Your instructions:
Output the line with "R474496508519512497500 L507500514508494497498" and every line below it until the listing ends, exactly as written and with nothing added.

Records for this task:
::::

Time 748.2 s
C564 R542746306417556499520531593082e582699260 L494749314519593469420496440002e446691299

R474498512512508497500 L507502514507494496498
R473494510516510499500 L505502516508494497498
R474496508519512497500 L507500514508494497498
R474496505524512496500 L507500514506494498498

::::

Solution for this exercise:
R474496508519512497500 L507500514508494497498
R474496505524512496500 L507500514506494498498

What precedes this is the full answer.